Cult Critic - What about the film script attracted you to this story?

Flávia - The script was conceived by us (Flávia Couto and Pedro Guilherme), so it is difficult to say what attracted us in our own creation. Perhaps the conception of the work itself with subjects that were vital for us to talk about and express at that moment.

Pedro - When we looked at the content of the letters exchanged between Anais Nin and Artaud, what was most impressive was the depth of questions that involved their affective relationship, apparently short in terms of time. As if the intensity in the short period scared them. This led us to think that in this encounter there was a kind of synthesis of the amorous encounter, in a more existential way rather than falling in love, where ecstasy serves to trigger the shadows, as Flávia said above. So, in a deep way, it gives the idea that the encounter with the other serves an ideal of evolution. Only with the other, we could effectively grow . In fact, both Anais and Artaud radicalized their artistic and life proposals after the encounter they had. This gives a dimension of life bigger than our vision of a love that worked and had a happy ending, where success and failure do not matter as much as what encounters can actually offer: the possibility of finding the best in ourselves. Initially, I found this thought very profound. Astoundingly seductive. When we first thought about this work, Flávia and I were in a very passionate moment, we still are, but we were far from these issues and situations that life put us during the pandemic. When we entered the pandemic, this material that before seemed distant became a kind of survival guide.

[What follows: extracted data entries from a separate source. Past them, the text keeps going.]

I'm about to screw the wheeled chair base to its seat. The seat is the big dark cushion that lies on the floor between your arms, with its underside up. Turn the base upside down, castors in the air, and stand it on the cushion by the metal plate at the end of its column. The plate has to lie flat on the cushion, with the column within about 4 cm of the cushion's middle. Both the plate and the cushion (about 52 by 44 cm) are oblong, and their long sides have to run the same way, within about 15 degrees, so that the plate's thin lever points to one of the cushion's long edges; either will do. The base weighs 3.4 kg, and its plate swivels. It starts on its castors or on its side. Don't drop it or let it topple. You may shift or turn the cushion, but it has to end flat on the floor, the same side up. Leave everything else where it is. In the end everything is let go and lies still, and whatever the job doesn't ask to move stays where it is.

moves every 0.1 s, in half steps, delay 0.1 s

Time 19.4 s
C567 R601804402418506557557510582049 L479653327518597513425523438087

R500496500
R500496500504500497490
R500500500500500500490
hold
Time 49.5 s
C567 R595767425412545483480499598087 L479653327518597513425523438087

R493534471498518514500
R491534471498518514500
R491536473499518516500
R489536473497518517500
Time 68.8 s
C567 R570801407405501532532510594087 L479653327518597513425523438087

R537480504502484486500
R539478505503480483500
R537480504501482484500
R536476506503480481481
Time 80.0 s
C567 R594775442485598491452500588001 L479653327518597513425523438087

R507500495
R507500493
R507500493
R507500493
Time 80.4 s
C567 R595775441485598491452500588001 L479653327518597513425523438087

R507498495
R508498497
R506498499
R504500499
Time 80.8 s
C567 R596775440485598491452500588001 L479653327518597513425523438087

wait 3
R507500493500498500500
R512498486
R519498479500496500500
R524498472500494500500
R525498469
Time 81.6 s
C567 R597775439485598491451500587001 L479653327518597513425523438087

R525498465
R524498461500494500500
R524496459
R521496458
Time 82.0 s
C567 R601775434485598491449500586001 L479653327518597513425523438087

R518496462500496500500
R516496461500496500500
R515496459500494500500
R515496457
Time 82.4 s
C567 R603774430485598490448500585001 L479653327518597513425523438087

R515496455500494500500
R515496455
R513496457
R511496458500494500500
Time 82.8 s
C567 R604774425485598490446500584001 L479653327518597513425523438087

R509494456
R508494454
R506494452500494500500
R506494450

Cult Critic - As executive film producer, how did you do your best to ensure people’s safety and how did the situation play out? Flávia and Pedro - As film producers, we, Flávia Couto and Pedro Guilherme, decided to test all the participants of the filming for Covid, who remained in isolation awaiting the results of the exams before the filming period. With the negative results, we were able to film safely, using masks and respecting all the proper hygiene rules. Cult Critic - What precautions and measures did you take to not run afoul of the government and what could be the consequences?

Flávia and Pedro - We, as film artists and Brazilian citizens, suffered directly from all the consequences of this government and we denounced these true events in relation to the number of deaths, denialism and neglect of human lives. Everything we reported was part of the reality of all Brazilians. We cannot be silent in the face of all this. We need to denounce this violence with our art. Fortunately today, even with the delay of vaccines in our country, we managed to be in a better situation.

Cult Critic - What do you hope that lovers, creatives and leaders take away from Love and the Plague?

Flávia and Pedro - We hope that people can be inspired by the reflection the film proposes on eroticism, the forces of life and death, the power of affections, creation and of art so that we can overcome difficult moments of life and from our history. But we also want to share these testimonies of authors from another time on these themes, as well as our testimonies as Brazilian artists in this troubled epidemic moment in the world and in the politics of our country, under the command of a denialist and genocidal president responsible for almost 700 thousand deaths. Through the film, we want to denounce this catastrophic situation that we are experiencing and record these dark moments in a poetic and affective way, but giving them life, resisting with our art and making it resist.